Uma outra particularidade é o fato de o crucifixo estar há mais de mil anos pendurado na catedral. Este fato é tão pouco óbvio como a sobrevivência da urna de ouro dos Três Reis Magos. Durante a ocupação francesa, ela foi escondida em um carro de feno e transportada para um convento na região de Sauerland. Sobrevivendo a revoluções e guerras, o ouro da urna não foi derretido e as relíquias ainda estão lá, explica Schock-Werner.
O melhor e não outro qualquer
A novidade em tesouros fica, no entanto, por conta do novo vitral. Diretamente voltado para o sul, o vitral tem 113 metros quadrados de área, começando a 22 metros de altura e indo a quase 45 metros.

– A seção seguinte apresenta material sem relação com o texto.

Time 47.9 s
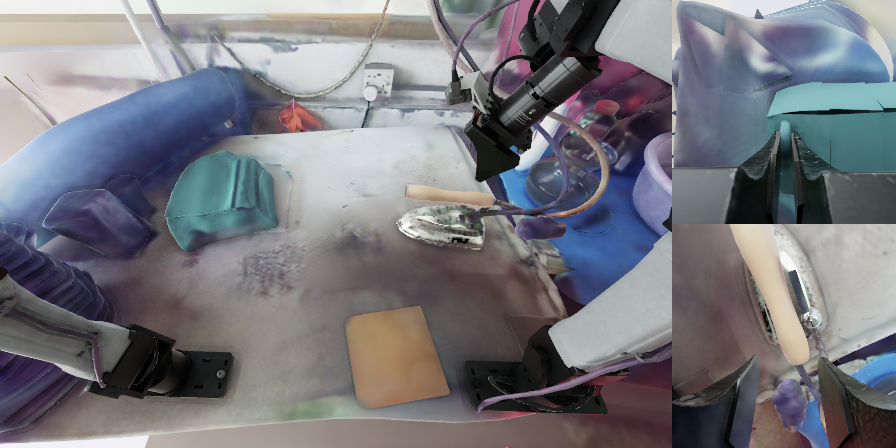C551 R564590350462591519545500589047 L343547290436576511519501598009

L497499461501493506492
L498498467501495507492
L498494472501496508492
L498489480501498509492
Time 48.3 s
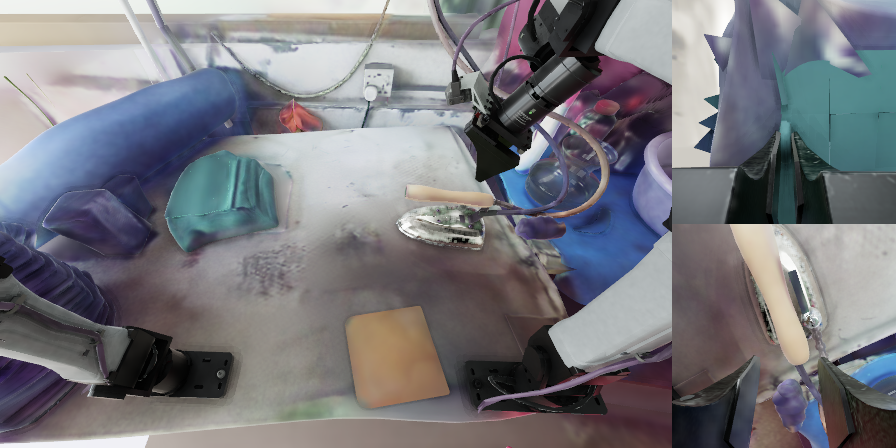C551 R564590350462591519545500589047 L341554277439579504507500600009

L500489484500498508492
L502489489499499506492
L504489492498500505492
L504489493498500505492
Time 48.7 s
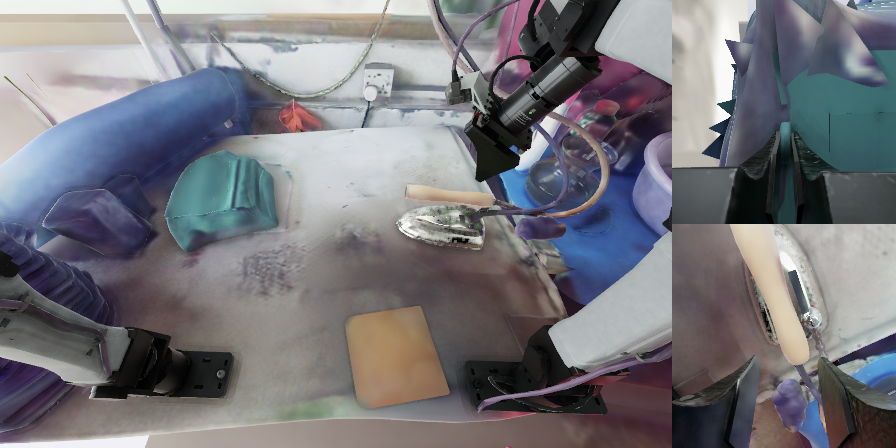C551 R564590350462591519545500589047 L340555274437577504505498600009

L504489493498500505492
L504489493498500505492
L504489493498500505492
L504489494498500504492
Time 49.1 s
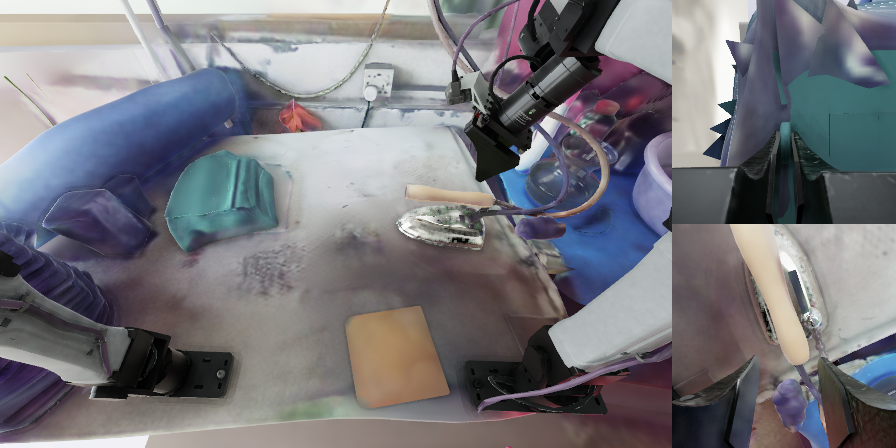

Questionada a respeito da escolha de Gerhard Richter para o trabalho, Schock-Werner respondeu: "Na arte vitral contemporânea, não encontrei nenhum outro artista, ao nível desta catedral, que pudesse executar este trabalho. Gerhard Richter mora em Colônia, tem relação com a Igreja Católica, já trabalhou com o figurativo e com o ornamental e é uma pessoa excepcionalmente sensível", afirma a arquiteta.
Bom século para restauração
As cores são as mesmas encontradas nos outros vitrais da catedral. Os 72 tons de cores foram misturados por computador. O capelão da catedral e Schock-Werner haviam pensado na representação figurativa dos santos do século 20. Richter os convenceu que o figurativo não funcionaria.
Uma vitral figurativo, como o que Chagal fez para a catedral de Reims, concorreria com os demais. Sobretudo agora que Schock-Werner decidiu repor os vitrais do século 19, retirados e depositados em caixas durante a Segunda Guerra.
"O século 19 foi muito bom no que se propôs. Foi um século ótimo para restaurações que fez muito bem a este prédio. Após a Segunda Guerra houve, aqui, muitas intervenções com as quais não concordo. Por esta razão, se escolho um artista contemporâneo para intervir na catedral, tem que ser o melhor e não outro qualquer", conclui Schock-Werner.